In questo tipo di studi, non sono sempre i reperti fossili più completi e spettacolari a fornire i dati più interessanti e inaspettati, ed è infatti su alcune ossa frammentarie, risalenti a circa 7 milioni di anni fa, che i ricercatori pisani e i loro colleghi hanno scoperto le lunghe incisioni lasciate dal morso di un grande squalo.

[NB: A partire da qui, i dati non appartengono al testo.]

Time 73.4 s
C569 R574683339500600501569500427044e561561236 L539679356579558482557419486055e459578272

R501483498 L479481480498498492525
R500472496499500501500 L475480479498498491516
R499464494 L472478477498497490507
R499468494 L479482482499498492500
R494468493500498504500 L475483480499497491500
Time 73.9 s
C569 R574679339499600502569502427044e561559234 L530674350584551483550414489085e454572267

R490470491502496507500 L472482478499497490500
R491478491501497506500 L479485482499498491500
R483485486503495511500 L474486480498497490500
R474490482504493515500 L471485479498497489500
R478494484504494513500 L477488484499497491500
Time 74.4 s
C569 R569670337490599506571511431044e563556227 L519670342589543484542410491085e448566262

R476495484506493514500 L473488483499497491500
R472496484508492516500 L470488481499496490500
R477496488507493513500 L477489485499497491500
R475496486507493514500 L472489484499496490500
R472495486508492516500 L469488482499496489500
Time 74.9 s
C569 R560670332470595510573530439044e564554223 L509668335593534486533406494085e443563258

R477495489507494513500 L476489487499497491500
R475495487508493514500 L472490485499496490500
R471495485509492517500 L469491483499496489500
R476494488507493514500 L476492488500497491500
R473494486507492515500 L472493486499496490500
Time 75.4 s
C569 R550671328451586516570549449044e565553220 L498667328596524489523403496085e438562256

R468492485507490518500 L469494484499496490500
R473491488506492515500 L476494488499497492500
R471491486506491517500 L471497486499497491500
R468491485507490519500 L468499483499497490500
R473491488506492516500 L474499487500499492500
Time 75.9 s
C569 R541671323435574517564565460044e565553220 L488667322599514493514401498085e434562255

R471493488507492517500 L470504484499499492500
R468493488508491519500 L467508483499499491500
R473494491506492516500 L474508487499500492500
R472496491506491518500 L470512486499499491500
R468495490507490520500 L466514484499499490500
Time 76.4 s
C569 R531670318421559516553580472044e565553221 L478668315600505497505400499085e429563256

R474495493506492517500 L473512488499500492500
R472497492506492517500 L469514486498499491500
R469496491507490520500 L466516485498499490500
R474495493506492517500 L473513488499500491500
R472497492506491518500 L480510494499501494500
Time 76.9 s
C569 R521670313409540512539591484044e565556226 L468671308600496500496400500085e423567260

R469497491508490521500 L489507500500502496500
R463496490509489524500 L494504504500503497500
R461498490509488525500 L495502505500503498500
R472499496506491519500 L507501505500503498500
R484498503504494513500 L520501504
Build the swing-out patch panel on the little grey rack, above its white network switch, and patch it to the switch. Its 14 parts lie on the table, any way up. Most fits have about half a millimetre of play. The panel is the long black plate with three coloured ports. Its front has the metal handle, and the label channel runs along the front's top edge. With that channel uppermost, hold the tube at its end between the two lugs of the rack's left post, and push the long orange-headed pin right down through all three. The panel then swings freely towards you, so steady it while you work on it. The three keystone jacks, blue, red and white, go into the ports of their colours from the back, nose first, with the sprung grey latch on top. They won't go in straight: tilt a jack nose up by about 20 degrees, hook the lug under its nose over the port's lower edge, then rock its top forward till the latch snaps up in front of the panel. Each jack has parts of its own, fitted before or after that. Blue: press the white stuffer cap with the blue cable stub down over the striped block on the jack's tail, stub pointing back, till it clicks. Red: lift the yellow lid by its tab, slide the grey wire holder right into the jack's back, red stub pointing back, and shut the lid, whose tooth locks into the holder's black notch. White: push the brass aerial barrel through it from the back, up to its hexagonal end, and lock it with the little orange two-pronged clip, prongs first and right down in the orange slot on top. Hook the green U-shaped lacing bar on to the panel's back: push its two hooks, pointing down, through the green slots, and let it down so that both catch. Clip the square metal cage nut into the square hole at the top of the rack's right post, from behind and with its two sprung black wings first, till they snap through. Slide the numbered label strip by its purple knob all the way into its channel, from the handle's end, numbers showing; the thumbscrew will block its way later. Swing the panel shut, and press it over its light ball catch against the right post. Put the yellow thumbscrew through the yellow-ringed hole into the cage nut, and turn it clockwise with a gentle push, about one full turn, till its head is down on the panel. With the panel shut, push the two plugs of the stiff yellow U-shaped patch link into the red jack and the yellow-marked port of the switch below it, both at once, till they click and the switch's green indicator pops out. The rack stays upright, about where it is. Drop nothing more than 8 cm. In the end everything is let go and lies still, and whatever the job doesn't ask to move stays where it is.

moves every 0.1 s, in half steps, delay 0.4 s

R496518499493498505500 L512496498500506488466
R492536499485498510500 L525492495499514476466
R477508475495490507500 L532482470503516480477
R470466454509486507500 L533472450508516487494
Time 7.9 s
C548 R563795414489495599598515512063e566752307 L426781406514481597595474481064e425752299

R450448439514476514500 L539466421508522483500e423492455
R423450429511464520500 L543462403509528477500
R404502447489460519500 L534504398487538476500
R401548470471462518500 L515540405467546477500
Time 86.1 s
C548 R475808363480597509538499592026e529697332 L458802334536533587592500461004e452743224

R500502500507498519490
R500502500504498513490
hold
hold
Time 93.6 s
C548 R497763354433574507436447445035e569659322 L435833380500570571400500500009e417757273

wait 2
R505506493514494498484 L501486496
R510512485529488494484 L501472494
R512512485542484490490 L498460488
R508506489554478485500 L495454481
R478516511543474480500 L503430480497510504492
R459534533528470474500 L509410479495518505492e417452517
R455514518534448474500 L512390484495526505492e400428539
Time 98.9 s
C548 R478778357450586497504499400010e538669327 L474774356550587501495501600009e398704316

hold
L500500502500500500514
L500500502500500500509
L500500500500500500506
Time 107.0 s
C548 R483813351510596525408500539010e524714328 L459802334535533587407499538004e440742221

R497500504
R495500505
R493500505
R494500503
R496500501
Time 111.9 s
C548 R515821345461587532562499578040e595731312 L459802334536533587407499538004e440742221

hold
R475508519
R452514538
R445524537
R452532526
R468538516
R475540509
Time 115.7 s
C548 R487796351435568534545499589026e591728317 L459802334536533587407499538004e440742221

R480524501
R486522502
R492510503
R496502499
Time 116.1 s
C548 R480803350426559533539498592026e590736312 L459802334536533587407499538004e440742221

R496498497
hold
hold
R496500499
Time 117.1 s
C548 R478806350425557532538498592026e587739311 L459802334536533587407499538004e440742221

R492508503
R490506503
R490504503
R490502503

“L’approfondita analisi e lo studio di queste tracce - spiega Alberto Collareta, dottorando presso il dipartimento di Scienze della Terra di Pisa e responsabile dello studio pubblicato nella rivista internazionale “Palaeogeography, Palaeoclimatology, Palaeoecology” - hanno permesso di identificare sia gli animali 'morsicati' che il responsabile del morso. I primi sono rappresentati da foche e cetacei (fra cui la Piscobalaena nana, una balena di piccola taglia appartenente alla famiglia oggi estinta dei Cetotheriidae), mentre il loro predatore è ragionevolmente identificabile in Carcharocles megalodon, i cui denti sono gli unici che, per forma e dimensioni, possono aver prodotto le tracce osservate.

Questo è un risultato di per sé importante, perché per la prima volta possiamo dare un nome specifico a uno degli 'ingredienti' della dieta del Megalodon; ma è anche intressante il fatto che la Piscobalaena nana fosse un mammifero marino di dimensioni relativamente piccole (presumibilmente non superava i 4-5 metri di lunghezza) perché contraddice la credenza secondo cui il Megalodon si nutriva esclusivamente di grandi balene.

Figura 2. Ossa fossili rinvenute nel deserto del Perù appartenenti a una piccola balena (in alto) e a una foca (in basso) con segni di morsi lasciati dallo squalo gigante Carcharocles megalodon.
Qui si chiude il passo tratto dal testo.